Sophie Crozier : « une évolution législative sur la fin de vie ne règlera rien du tout »

18 Jan, 2023

Dans un entretien pour la revue Etudes, Sophie Crozier, neurologue et membre du Comité consultatif national d’éthique (CCNE), s’interroge sur la nécessité d’une nouvelle loi sur la fin de vie (cf. Fin de vie : la convention citoyenne est lancée).

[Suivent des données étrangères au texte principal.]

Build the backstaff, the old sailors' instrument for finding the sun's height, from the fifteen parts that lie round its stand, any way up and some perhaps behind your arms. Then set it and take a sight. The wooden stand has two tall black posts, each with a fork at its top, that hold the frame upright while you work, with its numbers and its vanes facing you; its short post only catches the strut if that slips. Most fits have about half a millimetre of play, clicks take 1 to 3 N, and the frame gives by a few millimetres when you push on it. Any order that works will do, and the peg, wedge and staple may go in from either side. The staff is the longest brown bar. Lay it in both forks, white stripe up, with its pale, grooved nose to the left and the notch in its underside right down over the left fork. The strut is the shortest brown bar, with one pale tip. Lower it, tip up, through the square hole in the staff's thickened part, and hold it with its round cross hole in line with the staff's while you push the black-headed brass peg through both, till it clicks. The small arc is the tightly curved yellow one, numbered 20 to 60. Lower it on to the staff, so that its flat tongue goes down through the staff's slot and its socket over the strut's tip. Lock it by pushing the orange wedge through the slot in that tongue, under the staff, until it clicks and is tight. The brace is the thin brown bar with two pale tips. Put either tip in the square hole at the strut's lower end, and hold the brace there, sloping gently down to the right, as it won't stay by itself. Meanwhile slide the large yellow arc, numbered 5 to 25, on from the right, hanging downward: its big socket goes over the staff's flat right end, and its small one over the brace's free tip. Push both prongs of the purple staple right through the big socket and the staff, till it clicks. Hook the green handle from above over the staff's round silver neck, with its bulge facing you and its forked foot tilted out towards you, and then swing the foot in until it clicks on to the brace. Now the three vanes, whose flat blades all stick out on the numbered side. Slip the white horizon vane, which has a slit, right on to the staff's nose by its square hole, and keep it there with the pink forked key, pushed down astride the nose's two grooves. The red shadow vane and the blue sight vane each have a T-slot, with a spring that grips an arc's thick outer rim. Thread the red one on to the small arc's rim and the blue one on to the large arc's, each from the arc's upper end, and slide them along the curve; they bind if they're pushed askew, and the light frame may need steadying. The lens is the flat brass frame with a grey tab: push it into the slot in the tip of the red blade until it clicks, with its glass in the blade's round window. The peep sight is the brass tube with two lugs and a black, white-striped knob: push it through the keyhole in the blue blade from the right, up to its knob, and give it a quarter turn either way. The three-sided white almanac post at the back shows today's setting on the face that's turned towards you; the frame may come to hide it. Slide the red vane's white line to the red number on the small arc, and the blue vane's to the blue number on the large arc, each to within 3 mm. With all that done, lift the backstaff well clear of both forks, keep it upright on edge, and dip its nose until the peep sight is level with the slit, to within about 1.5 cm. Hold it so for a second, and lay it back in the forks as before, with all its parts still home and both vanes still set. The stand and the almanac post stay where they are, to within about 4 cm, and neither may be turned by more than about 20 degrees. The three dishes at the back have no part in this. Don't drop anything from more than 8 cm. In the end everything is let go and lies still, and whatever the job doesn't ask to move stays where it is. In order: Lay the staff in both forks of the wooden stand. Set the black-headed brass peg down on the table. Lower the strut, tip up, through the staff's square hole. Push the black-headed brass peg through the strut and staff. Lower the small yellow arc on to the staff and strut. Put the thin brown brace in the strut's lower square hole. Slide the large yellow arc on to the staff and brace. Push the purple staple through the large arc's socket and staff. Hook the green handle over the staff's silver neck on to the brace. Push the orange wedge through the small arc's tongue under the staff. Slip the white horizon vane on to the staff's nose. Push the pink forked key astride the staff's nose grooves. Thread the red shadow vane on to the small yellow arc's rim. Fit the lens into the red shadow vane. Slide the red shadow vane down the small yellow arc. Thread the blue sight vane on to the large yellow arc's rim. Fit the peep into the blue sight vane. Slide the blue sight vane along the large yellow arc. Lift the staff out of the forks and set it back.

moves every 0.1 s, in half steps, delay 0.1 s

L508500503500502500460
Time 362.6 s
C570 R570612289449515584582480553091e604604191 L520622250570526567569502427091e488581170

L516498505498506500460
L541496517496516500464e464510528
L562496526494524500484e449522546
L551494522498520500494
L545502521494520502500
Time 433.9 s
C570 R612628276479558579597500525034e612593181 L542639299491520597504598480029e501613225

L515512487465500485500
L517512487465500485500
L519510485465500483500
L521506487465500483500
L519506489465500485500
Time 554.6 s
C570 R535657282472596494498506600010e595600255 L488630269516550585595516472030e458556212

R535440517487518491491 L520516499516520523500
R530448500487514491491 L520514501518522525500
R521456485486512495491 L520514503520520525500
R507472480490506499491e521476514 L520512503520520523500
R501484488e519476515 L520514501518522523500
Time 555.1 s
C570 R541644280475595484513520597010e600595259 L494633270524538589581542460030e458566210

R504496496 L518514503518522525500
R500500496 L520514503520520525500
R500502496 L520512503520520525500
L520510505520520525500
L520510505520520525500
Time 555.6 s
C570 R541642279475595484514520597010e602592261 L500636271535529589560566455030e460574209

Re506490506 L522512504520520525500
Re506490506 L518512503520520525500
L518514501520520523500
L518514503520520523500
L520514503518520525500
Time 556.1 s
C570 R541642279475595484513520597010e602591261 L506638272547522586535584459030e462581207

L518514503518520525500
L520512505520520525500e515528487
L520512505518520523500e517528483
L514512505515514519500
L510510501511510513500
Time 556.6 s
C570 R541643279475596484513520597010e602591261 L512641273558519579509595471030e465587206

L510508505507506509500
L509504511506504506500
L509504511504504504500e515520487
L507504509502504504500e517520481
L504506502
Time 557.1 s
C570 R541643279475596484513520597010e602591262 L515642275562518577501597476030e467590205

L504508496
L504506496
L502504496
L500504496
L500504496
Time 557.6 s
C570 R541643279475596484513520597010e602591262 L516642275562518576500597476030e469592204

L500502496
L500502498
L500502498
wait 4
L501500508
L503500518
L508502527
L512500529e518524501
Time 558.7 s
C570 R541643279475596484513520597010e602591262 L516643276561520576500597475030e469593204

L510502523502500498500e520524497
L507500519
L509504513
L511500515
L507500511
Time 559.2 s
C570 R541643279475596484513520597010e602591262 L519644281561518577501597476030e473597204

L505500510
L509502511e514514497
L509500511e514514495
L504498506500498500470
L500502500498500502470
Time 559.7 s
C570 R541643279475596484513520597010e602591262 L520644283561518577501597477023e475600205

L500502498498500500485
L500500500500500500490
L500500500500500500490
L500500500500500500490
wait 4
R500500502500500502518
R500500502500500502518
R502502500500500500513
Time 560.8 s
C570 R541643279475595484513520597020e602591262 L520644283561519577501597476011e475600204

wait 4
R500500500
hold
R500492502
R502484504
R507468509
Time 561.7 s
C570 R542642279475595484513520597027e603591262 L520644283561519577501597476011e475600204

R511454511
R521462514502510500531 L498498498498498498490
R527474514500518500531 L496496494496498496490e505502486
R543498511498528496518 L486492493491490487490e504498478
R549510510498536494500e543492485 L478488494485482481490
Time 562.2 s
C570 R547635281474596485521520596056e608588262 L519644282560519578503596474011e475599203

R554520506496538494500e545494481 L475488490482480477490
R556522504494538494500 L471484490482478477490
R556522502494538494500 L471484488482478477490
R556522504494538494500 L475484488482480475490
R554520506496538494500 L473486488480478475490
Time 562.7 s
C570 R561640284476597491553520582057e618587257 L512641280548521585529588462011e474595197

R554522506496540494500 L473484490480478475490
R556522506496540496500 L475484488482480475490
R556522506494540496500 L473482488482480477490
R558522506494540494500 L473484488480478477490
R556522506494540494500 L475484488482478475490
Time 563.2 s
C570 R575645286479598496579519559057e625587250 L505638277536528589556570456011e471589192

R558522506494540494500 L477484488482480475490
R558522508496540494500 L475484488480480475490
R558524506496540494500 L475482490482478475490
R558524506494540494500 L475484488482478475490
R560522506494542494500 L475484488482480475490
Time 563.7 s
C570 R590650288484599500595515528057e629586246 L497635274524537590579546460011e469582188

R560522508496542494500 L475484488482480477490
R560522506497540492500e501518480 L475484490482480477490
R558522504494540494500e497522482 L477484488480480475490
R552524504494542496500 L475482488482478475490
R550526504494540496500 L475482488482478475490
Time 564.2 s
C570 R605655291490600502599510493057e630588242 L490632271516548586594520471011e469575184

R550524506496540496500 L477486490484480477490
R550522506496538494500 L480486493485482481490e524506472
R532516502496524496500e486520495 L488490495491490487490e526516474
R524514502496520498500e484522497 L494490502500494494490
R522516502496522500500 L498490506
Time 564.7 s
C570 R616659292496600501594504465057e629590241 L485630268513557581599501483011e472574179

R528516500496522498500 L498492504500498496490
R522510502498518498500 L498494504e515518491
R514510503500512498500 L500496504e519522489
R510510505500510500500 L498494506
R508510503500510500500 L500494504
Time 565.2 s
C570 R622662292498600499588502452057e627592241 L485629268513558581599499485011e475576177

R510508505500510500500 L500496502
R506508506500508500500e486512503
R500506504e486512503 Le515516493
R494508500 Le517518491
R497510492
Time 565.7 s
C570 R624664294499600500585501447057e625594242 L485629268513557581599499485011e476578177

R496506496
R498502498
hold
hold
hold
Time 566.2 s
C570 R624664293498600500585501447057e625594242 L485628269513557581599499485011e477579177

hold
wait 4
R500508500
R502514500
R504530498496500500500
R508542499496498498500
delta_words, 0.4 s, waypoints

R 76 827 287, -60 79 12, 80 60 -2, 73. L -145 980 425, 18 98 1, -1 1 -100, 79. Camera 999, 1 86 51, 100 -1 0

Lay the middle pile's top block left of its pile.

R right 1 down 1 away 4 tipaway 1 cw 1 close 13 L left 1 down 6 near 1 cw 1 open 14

Une réflexion fondée sur son expérience auprès de patients victimes d’accidents vasculaires cérébraux avec des risques de handicap important ou de décès, ainsi que la coordination du comité local « soins palliatifs » de la Pitié-Salpêtrière.

Soins palliatifs : une pratique au cœur du métier de soignant

Sophie Crozier considère que « le soin palliatif questionne la finalité de chaque acte médical, de chaque acte soignant », car « c’est le cœur [du] métier de soignant que d’être confronté à la souffrance et à la mort, et aux questions éthiques et existentielles qu’elles soulèvent » (cf. Soins palliatifs : de quoi parle-t-on ?).

« Source d’humilité, parce qu’elle nous confronte à beaucoup d’incertitudes et aux limites de la médecine », la culture palliative invite à « mieux considérer la dimension humaine de nos pratiques soignantes » ajoute-t-elle.

L’accompagnement des personnes en fin de vie et de leur famille ne devrait pas être assimilé à un échec de la médecine mais à un acte soignant. « La mort n’est pas un échec dans la pratique médicale, les soins palliatifs sont des soins actifs et l’accompagnement de la fin de vie une des missions fondamentales de la médecine » précise-t-elle tout en insistant sur le manque de personnel et de moyens (cf. Fin de vie : enquête auprès des médecins).

Répondant à l’argument selon lequel les personnes handicapées seraient malheureuses, elle note que 90% des patients tétraplégiques « estiment qu’ils sont très heureux et qu’ils ont une très bonne qualité de vie. Le fait d’être sévèrement handicapé n’empêche pas d’être heureux de vivre ». « Les personnes vivent parfois mal leur situation de handicap ou de souffrance physique et psychique parce qu’elles vivent dans une société qui leur renvoie l’image d’une condition humaine diminuée, voire inhumaine » explique-t-elle.

La nécessité de développer les soins palliatifs

« Une évolution législative sur la fin de vie ne règlera rien du tout », estime Sophie Crozier, car la médecine ne peut pas répondre à tout. Pour elle, la solution serait de développer les soins palliatifs, « d’avoir des soignants qui soient formés, des soignants qui soient en nombre suffisant pour accompagner des patients dans des situations de fin de vie difficiles, c’est-à-dire de pouvoir les écouter, les comprendre, soulager leurs souffrances et répondre à leurs attentes » (cf. Soins palliatifs : fermeture d’un service faute de médecin). Les soignants devraient « réinterroger » les demandes de suicide assisté ou d’euthanasie car le soulagement des souffrances pourrait être une réponse attendue.

« Sans idéaliser ces moments douloureux, il existe parfois des échanges essentiels et profonds qui représentent un temps nécessaire pour se confronter à la finitude de la vie et à la mort qui arrive. Abréger ces moments ou les supprimer, c’est prendre le risque de se priver d’une dimension de la confrontation à la mort, y compris pour les proches » explique-t-elle.

Dans le débat sur la fin de vie, elle insiste sur la nécessité de bien distinguer le « laisser mourir », c’est-à-dire l’arrêt des traitements et la poursuite des soins, du « faire mourir » qui implique de provoquer la mort délibérément, intentionnellement. « Qui serions-nous pour décider de retirer la vie » interroge-t-elle ? « L’acte de provoquer la mort est de l’ordre de la toute-puissance de la part de la personne qui peut le demander comme de celle qui peut le mettre en œuvre » dénonce-t-elle. « On voudrait maîtriser la fin de vie, on voudrait tout pouvoir gérer de notre vie, de la naissance à la mort », analyse le médecin (cf. Fin de vie : « ne dévoyons pas les soins palliatifs »).